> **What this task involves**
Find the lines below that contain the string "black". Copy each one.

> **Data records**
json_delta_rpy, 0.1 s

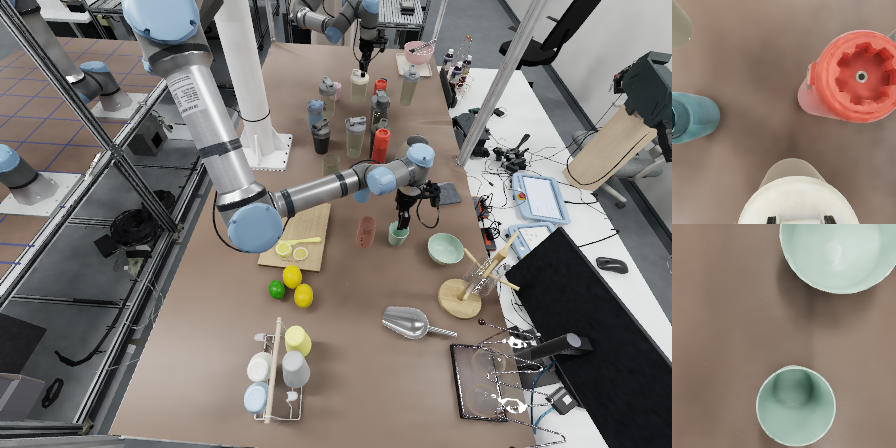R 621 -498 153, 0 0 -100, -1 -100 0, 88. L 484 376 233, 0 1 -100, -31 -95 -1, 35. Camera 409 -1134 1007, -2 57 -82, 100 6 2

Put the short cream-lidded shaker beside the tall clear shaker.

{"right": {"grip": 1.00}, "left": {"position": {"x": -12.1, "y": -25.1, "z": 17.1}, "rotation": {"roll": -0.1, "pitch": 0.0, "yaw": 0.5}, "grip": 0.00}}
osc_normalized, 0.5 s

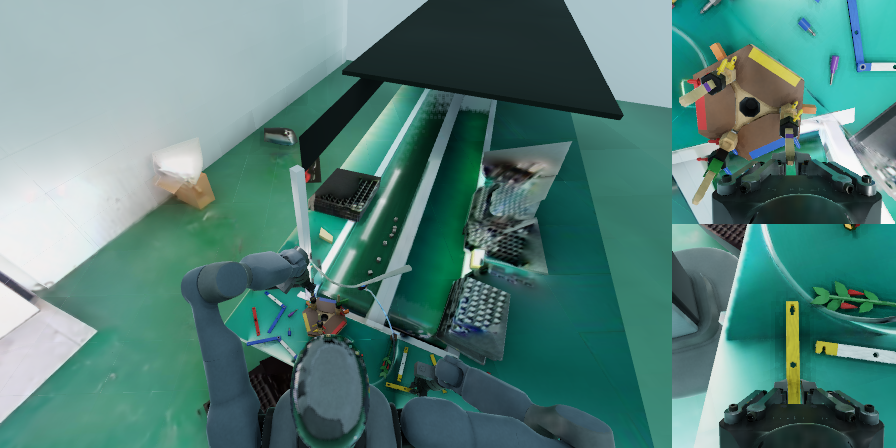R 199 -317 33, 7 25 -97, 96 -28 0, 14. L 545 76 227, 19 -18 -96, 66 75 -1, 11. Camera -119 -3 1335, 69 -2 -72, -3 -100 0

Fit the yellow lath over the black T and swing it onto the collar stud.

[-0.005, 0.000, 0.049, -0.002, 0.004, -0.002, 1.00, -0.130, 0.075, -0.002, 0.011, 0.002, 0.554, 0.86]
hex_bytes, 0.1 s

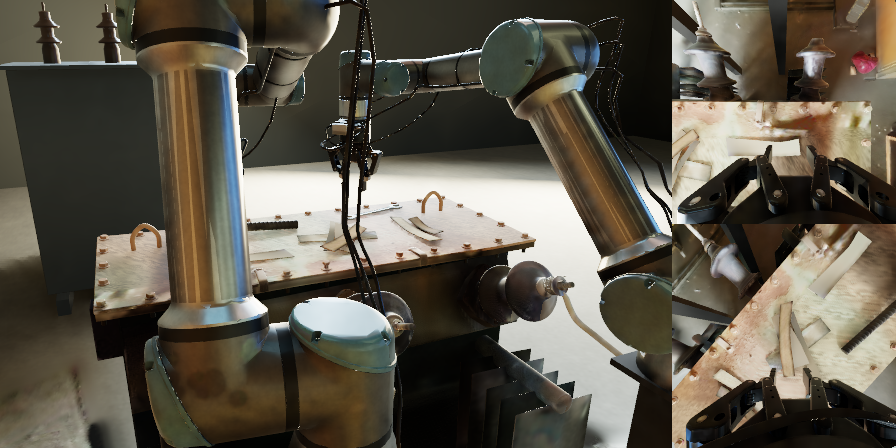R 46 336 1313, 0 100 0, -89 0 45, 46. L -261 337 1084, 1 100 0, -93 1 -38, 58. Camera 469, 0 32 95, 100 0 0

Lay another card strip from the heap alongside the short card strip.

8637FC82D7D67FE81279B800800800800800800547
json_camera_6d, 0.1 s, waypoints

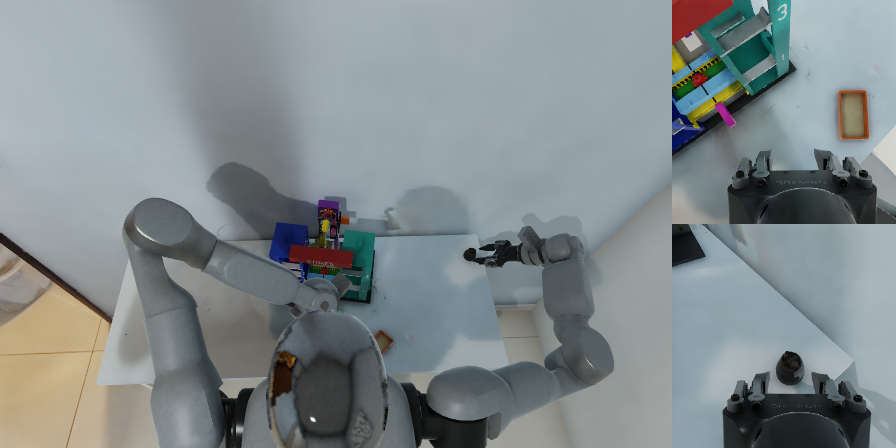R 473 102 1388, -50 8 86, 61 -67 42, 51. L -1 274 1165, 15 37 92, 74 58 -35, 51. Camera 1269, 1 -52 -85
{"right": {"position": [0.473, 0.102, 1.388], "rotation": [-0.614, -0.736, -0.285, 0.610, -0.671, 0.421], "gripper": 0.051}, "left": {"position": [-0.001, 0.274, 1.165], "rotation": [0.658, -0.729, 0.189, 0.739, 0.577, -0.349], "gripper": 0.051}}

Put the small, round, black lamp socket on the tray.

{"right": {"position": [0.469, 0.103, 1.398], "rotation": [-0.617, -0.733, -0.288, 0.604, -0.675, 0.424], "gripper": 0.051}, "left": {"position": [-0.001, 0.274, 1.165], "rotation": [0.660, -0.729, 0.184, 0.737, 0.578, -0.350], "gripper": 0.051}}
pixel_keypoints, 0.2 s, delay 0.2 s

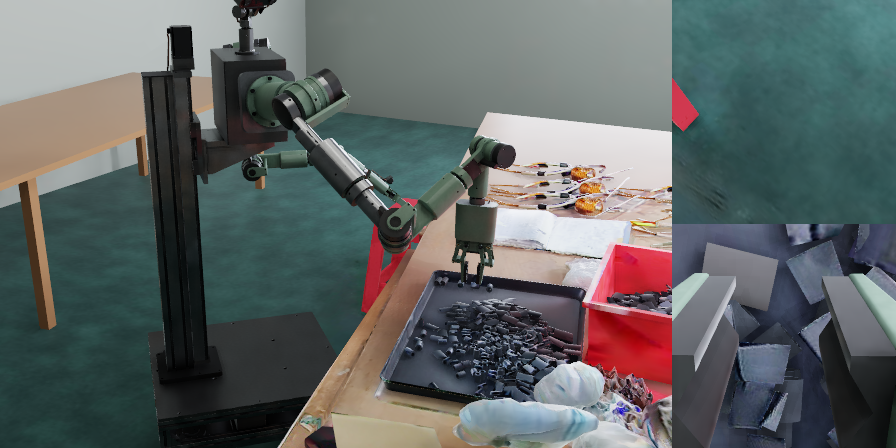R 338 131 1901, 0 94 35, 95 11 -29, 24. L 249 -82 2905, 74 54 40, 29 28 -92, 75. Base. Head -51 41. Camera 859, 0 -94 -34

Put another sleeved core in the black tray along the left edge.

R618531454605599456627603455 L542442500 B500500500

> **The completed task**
Fit the yellow lath over the black T and swing it onto the collar stud.
Put the small, round, black lamp socket on the tray.
Put another sleeved core in the black tray along the left edge.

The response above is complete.